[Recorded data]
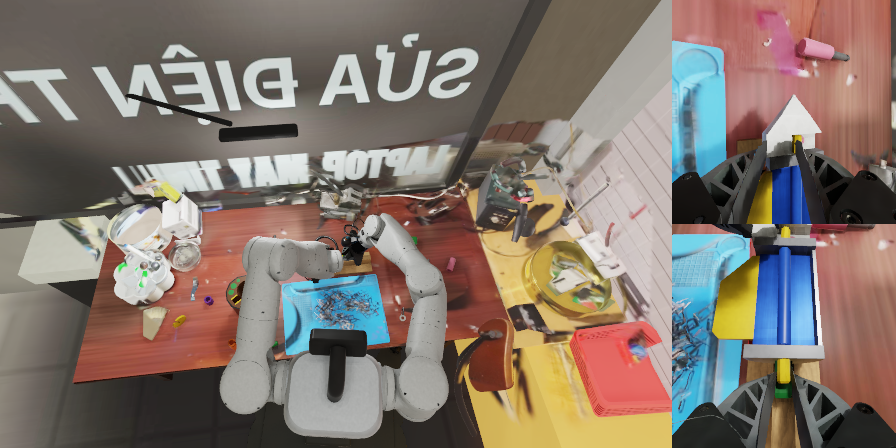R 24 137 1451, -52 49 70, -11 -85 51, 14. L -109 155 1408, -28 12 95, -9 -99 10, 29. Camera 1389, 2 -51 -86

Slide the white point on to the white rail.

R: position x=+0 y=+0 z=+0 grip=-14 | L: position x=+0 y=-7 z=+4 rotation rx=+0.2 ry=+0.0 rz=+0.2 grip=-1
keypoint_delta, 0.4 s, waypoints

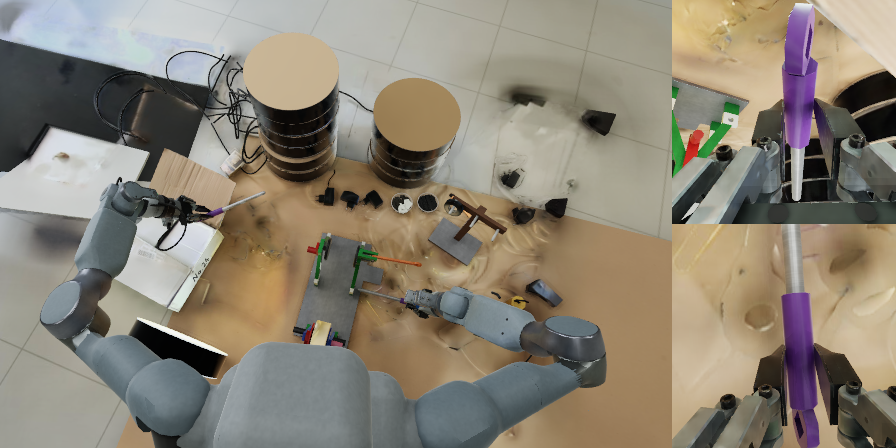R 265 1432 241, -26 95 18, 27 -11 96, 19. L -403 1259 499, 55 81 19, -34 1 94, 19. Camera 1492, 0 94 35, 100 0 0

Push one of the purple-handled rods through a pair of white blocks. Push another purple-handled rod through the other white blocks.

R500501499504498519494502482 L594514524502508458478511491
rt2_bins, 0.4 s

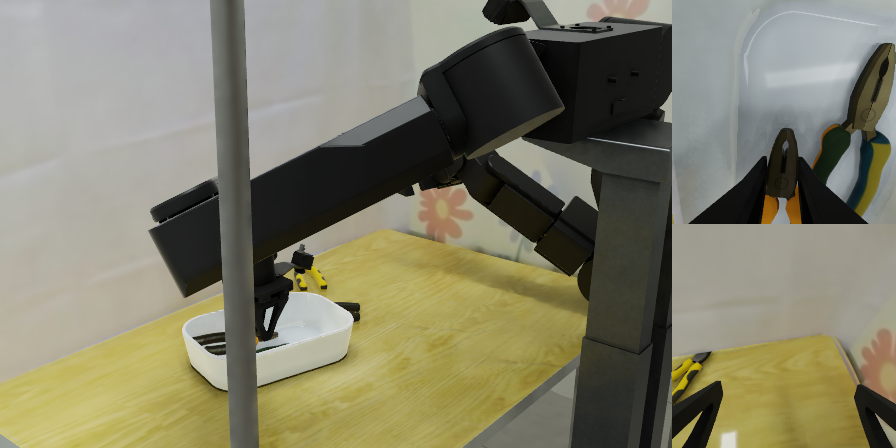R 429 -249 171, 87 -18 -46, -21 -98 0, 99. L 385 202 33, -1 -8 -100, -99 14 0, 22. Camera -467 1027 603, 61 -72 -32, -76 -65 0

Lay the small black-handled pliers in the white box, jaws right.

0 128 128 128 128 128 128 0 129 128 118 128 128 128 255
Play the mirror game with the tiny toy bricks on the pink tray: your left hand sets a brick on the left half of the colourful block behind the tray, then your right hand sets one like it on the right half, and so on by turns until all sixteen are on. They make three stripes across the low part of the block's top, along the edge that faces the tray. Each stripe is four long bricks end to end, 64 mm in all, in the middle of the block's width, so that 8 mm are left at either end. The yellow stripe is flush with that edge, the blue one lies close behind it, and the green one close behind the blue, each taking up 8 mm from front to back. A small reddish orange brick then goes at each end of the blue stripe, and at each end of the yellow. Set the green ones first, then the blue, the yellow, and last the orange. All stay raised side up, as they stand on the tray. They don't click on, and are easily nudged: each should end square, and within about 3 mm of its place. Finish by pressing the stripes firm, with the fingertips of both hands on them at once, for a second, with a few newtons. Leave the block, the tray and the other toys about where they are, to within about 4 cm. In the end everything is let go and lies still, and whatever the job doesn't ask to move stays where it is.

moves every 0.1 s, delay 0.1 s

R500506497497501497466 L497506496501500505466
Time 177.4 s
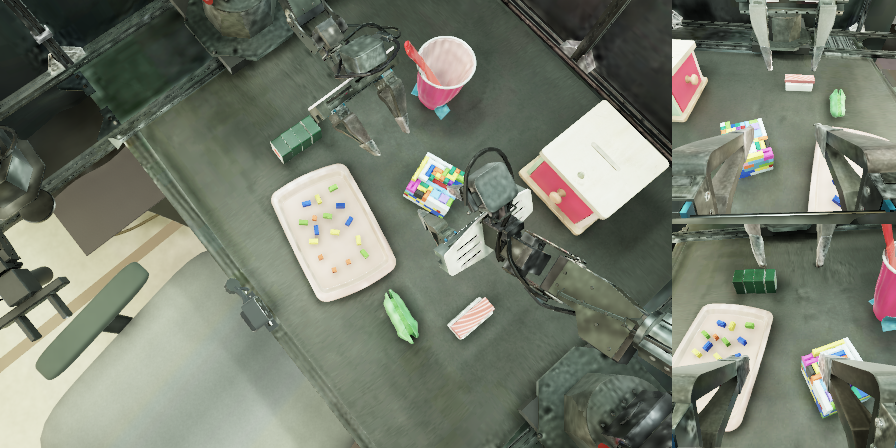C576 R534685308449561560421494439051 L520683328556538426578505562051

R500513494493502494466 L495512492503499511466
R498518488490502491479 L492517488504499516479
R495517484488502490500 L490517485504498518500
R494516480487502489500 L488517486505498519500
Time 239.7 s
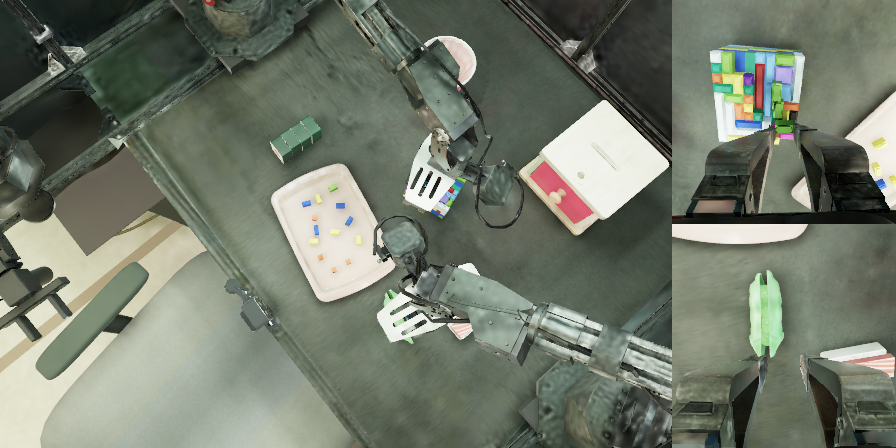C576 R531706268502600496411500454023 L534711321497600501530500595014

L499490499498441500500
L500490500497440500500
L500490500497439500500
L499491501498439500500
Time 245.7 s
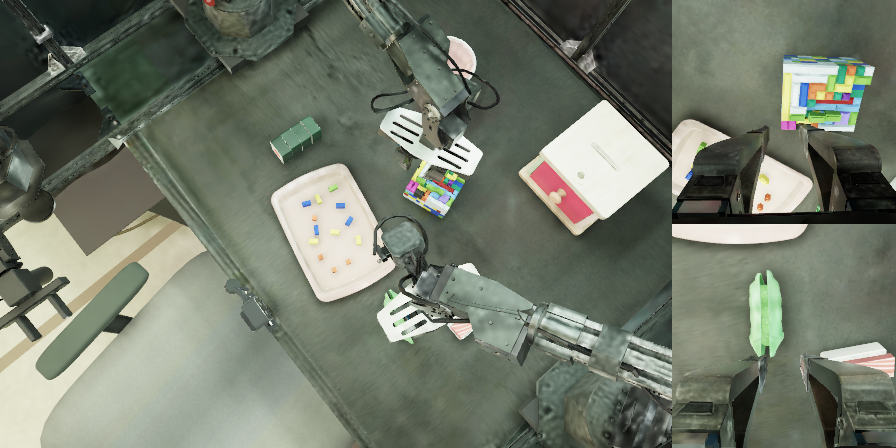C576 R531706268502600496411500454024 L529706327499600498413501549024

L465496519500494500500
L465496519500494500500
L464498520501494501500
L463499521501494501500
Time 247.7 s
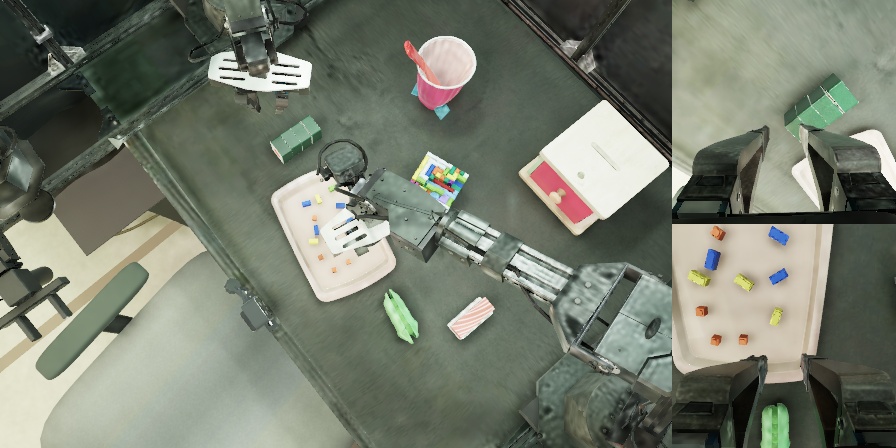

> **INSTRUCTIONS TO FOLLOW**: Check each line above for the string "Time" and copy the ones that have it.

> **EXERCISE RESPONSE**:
Time 177.4 s
Time 239.7 s
Time 245.7 s
Time 247.7 s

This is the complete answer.